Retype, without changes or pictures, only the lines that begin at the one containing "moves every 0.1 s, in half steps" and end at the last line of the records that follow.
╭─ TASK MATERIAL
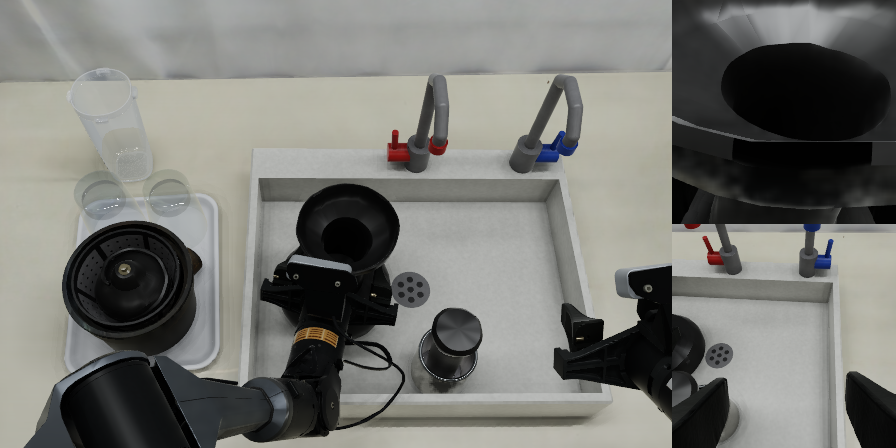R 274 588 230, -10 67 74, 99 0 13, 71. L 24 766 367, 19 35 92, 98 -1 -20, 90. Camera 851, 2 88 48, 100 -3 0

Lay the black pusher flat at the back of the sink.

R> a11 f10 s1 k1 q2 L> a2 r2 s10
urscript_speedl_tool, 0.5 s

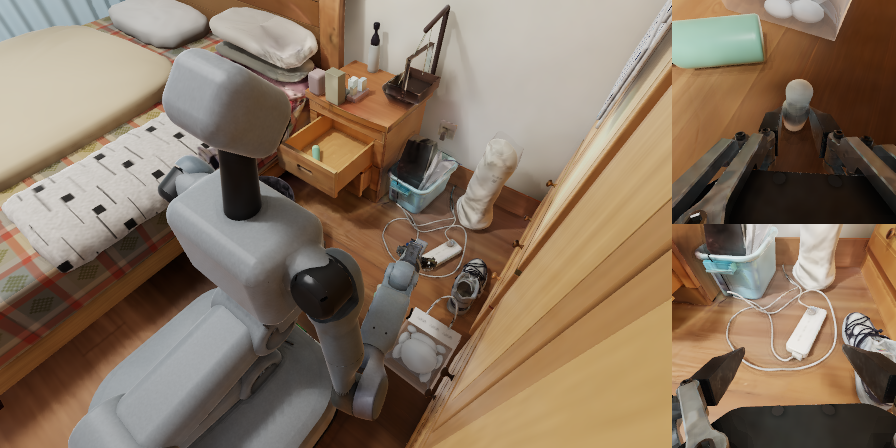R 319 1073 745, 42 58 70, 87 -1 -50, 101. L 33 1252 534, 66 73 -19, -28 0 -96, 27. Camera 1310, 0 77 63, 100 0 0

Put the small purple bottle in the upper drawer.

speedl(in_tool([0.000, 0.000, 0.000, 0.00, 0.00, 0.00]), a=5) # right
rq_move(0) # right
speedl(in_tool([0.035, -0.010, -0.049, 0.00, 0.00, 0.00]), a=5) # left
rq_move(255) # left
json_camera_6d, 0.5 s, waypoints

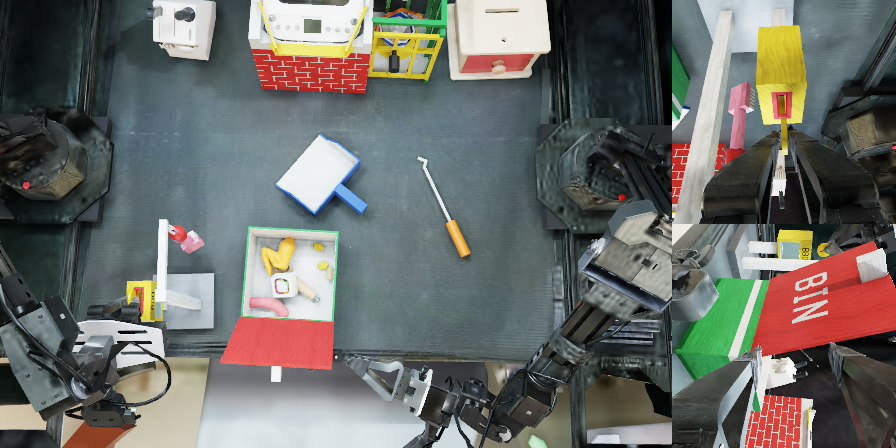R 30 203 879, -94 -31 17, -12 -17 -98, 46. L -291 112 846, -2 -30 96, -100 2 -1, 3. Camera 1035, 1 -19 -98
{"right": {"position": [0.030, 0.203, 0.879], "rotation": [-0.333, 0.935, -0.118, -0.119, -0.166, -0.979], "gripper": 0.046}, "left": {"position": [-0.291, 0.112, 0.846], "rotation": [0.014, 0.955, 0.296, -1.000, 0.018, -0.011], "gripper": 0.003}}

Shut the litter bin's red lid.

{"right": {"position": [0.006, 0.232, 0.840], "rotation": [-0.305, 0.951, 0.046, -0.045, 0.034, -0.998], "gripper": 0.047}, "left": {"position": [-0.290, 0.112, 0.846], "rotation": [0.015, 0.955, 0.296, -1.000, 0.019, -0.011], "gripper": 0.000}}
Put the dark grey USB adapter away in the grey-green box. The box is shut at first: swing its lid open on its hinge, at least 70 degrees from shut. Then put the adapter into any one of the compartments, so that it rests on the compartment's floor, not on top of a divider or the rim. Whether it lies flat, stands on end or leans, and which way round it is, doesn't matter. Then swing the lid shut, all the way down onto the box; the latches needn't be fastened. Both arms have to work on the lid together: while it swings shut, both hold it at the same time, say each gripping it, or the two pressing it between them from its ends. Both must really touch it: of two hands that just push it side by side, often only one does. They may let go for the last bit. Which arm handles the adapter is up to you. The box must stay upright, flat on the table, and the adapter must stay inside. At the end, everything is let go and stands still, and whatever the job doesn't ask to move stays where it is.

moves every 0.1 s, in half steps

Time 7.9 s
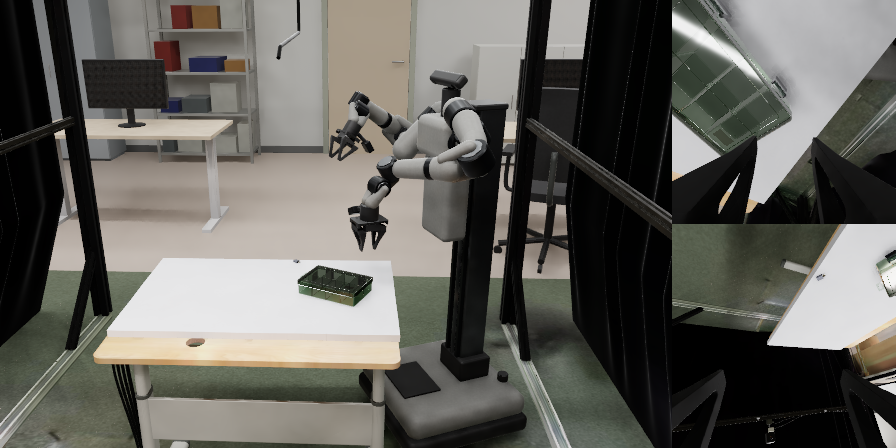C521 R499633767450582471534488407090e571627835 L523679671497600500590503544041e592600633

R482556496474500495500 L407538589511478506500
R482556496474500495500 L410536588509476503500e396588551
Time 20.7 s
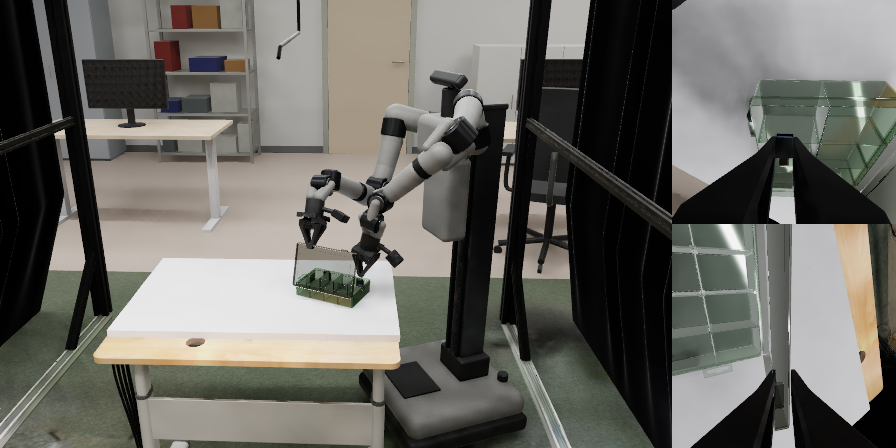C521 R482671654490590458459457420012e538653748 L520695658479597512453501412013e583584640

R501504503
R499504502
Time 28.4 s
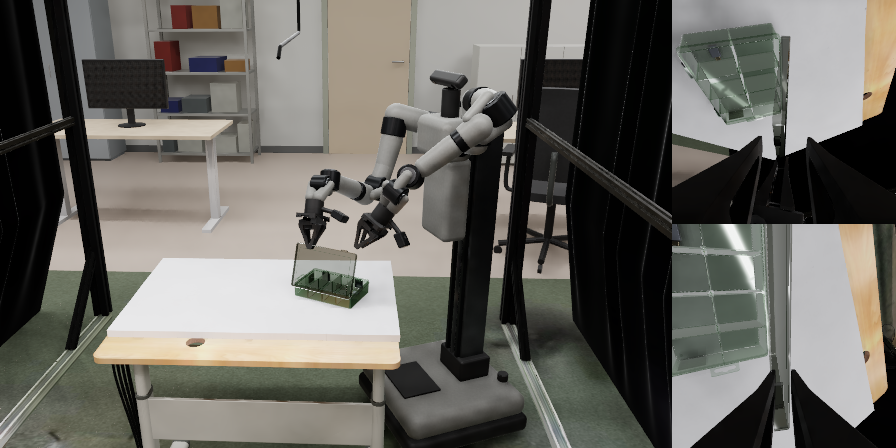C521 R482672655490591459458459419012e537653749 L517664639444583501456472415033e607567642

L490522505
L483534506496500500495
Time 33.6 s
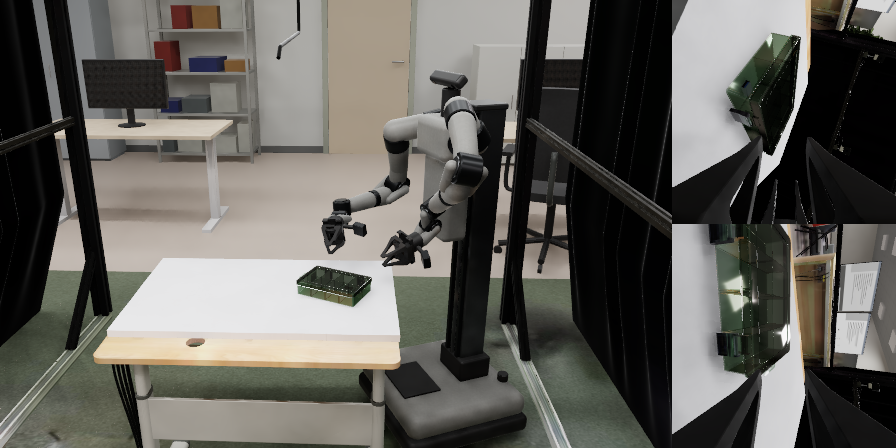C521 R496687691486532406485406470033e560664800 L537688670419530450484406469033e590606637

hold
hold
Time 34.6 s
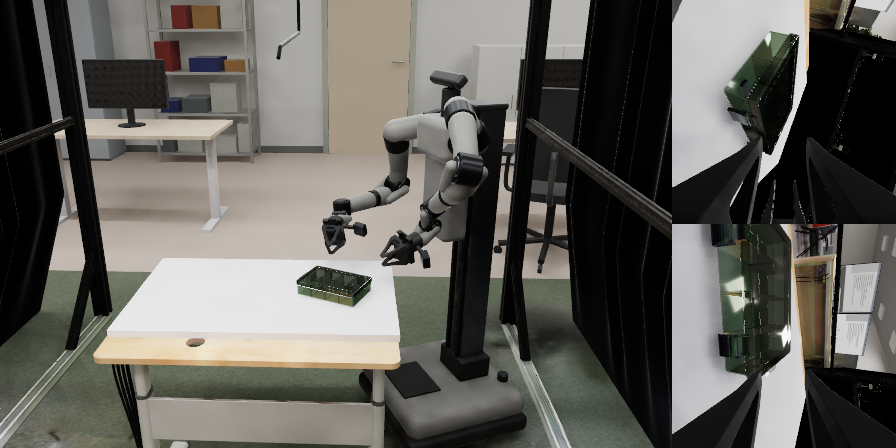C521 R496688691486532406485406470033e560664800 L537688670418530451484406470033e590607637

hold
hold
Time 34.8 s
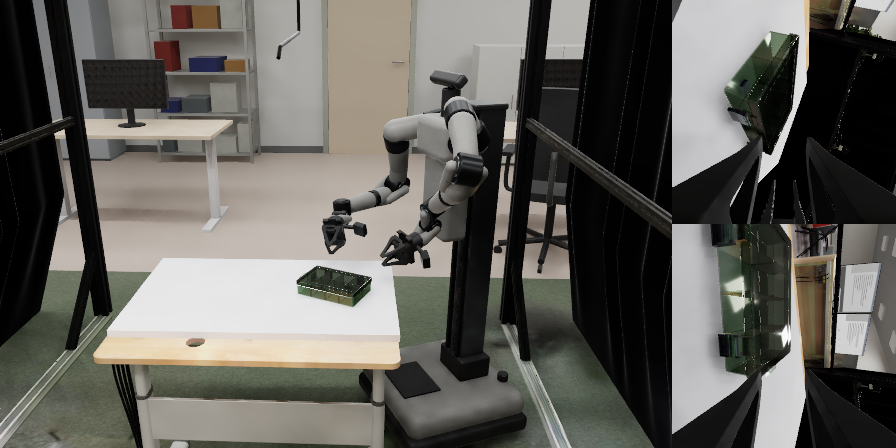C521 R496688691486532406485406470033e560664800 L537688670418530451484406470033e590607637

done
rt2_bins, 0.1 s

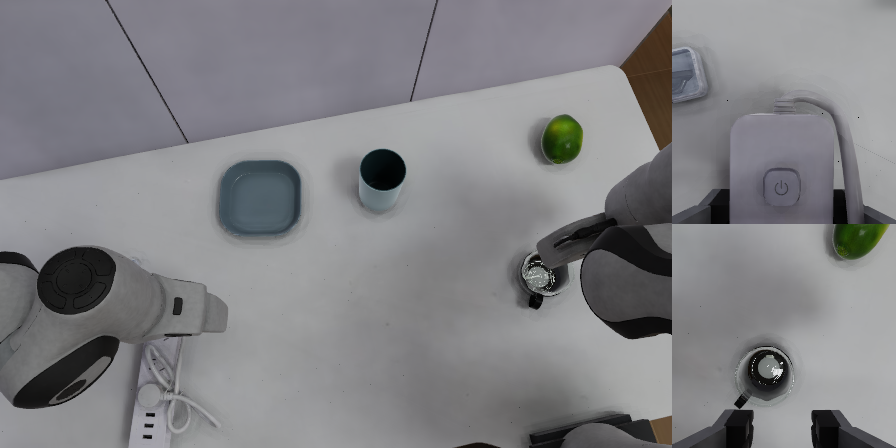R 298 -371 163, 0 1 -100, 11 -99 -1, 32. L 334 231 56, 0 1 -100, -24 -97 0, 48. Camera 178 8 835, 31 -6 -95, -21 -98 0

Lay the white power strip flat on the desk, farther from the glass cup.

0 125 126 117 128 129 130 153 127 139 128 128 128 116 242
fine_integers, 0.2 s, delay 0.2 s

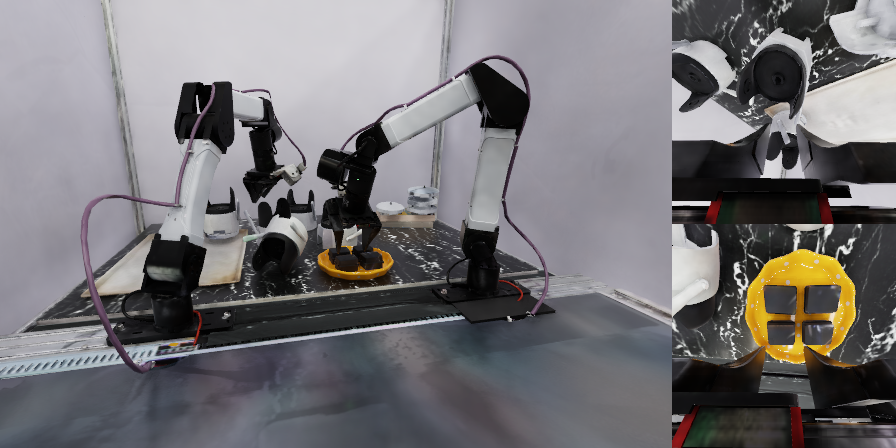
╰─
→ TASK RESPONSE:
moves every 0.1 s, in half steps

Time 7.9 s
C521 R499633767450582471534488407090e571627835 L523679671497600500590503544041e592600633

R482556496474500495500 L407538589511478506500
R482556496474500495500 L410536588509476503500e396588551
Time 20.7 s
C521 R482671654490590458459457420012e538653748 L520695658479597512453501412013e583584640

R501504503
R499504502
Time 28.4 s
C521 R482672655490591459458459419012e537653749 L517664639444583501456472415033e607567642

L490522505
L483534506496500500495
Time 33.6 s
C521 R496687691486532406485406470033e560664800 L537688670419530450484406469033e590606637

hold
hold
Time 34.6 s
C521 R496688691486532406485406470033e560664800 L537688670418530451484406470033e590607637

hold
hold
Time 34.8 s
C521 R496688691486532406485406470033e560664800 L537688670418530451484406470033e590607637

done
rt2_bins, 0.1 s

R 298 -371 163, 0 1 -100, 11 -99 -1, 32. L 334 231 56, 0 1 -100, -24 -97 0, 48. Camera 178 8 835, 31 -6 -95, -21 -98 0

Lay the white power strip flat on the desk, farther from the glass cup.

0 125 126 117 128 129 130 153 127 139 128 128 128 116 242
fine_integers, 0.2 s, delay 0.2 s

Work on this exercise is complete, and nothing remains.